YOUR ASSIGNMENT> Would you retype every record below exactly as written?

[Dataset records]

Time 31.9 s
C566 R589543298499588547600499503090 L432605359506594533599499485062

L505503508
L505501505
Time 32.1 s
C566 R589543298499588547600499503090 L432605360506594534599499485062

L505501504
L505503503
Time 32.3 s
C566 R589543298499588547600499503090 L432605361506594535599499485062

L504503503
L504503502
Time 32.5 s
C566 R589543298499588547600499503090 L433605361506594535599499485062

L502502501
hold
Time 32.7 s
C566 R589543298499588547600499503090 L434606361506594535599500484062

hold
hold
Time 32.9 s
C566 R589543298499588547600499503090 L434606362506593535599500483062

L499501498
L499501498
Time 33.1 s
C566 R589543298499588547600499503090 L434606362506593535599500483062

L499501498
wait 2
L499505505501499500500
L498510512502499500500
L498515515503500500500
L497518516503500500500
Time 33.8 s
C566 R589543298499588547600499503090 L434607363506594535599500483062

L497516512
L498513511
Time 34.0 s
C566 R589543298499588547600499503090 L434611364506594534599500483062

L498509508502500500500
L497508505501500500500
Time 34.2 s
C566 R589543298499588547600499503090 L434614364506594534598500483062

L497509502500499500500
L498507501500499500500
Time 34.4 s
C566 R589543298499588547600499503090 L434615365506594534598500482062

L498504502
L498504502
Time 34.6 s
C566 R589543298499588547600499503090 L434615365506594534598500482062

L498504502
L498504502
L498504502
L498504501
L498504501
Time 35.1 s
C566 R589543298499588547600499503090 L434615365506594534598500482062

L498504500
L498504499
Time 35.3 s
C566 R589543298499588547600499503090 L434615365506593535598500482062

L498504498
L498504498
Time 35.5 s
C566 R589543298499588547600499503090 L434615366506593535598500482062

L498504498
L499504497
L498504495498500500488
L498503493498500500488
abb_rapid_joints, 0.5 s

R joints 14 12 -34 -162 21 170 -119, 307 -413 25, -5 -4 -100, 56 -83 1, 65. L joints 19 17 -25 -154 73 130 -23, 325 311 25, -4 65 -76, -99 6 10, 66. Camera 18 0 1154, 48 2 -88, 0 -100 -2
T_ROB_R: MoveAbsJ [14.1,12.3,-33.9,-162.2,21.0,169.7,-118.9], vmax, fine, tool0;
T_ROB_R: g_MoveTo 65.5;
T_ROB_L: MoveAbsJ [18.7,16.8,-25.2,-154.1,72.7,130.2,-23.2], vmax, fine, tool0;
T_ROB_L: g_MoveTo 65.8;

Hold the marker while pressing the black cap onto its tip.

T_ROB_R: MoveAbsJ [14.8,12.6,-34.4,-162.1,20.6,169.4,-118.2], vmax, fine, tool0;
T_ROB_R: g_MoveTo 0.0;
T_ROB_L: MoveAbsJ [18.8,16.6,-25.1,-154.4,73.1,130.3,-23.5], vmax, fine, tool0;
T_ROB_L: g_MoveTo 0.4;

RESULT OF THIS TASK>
Time 31.9 s
C566 R589543298499588547600499503090 L432605359506594533599499485062

L505503508
L505501505
Time 32.1 s
C566 R589543298499588547600499503090 L432605360506594534599499485062

L505501504
L505503503
Time 32.3 s
C566 R589543298499588547600499503090 L432605361506594535599499485062

L504503503
L504503502
Time 32.5 s
C566 R589543298499588547600499503090 L433605361506594535599499485062

L502502501
hold
Time 32.7 s
C566 R589543298499588547600499503090 L434606361506594535599500484062

hold
hold
Time 32.9 s
C566 R589543298499588547600499503090 L434606362506593535599500483062

L499501498
L499501498
Time 33.1 s
C566 R589543298499588547600499503090 L434606362506593535599500483062

L499501498
wait 2
L499505505501499500500
L498510512502499500500
L498515515503500500500
L497518516503500500500
Time 33.8 s
C566 R589543298499588547600499503090 L434607363506594535599500483062

L497516512
L498513511
Time 34.0 s
C566 R589543298499588547600499503090 L434611364506594534599500483062

L498509508502500500500
L497508505501500500500
Time 34.2 s
C566 R589543298499588547600499503090 L434614364506594534598500483062

L497509502500499500500
L498507501500499500500
Time 34.4 s
C566 R589543298499588547600499503090 L434615365506594534598500482062

L498504502
L498504502
Time 34.6 s
C566 R589543298499588547600499503090 L434615365506594534598500482062

L498504502
L498504502
L498504502
L498504501
L498504501
Time 35.1 s
C566 R589543298499588547600499503090 L434615365506594534598500482062

L498504500
L498504499
Time 35.3 s
C566 R589543298499588547600499503090 L434615365506593535598500482062

L498504498
L498504498
Time 35.5 s
C566 R589543298499588547600499503090 L434615366506593535598500482062

L498504498
L499504497
L498504495498500500488
L498503493498500500488
abb_rapid_joints, 0.5 s

R joints 14 12 -34 -162 21 170 -119, 307 -413 25, -5 -4 -100, 56 -83 1, 65. L joints 19 17 -25 -154 73 130 -23, 325 311 25, -4 65 -76, -99 6 10, 66. Camera 18 0 1154, 48 2 -88, 0 -100 -2
T_ROB_R: MoveAbsJ [14.1,12.3,-33.9,-162.2,21.0,169.7,-118.9], vmax, fine, tool0;
T_ROB_R: g_MoveTo 65.5;
T_ROB_L: MoveAbsJ [18.7,16.8,-25.2,-154.1,72.7,130.2,-23.2], vmax, fine, tool0;
T_ROB_L: g_MoveTo 65.8;

Hold the marker while pressing the black cap onto its tip.

T_ROB_R: MoveAbsJ [14.8,12.6,-34.4,-162.1,20.6,169.4,-118.2], vmax, fine, tool0;
T_ROB_R: g_MoveTo 0.0;
T_ROB_L: MoveAbsJ [18.8,16.6,-25.1,-154.4,73.1,130.3,-23.5], vmax, fine, tool0;
T_ROB_L: g_MoveTo 0.4;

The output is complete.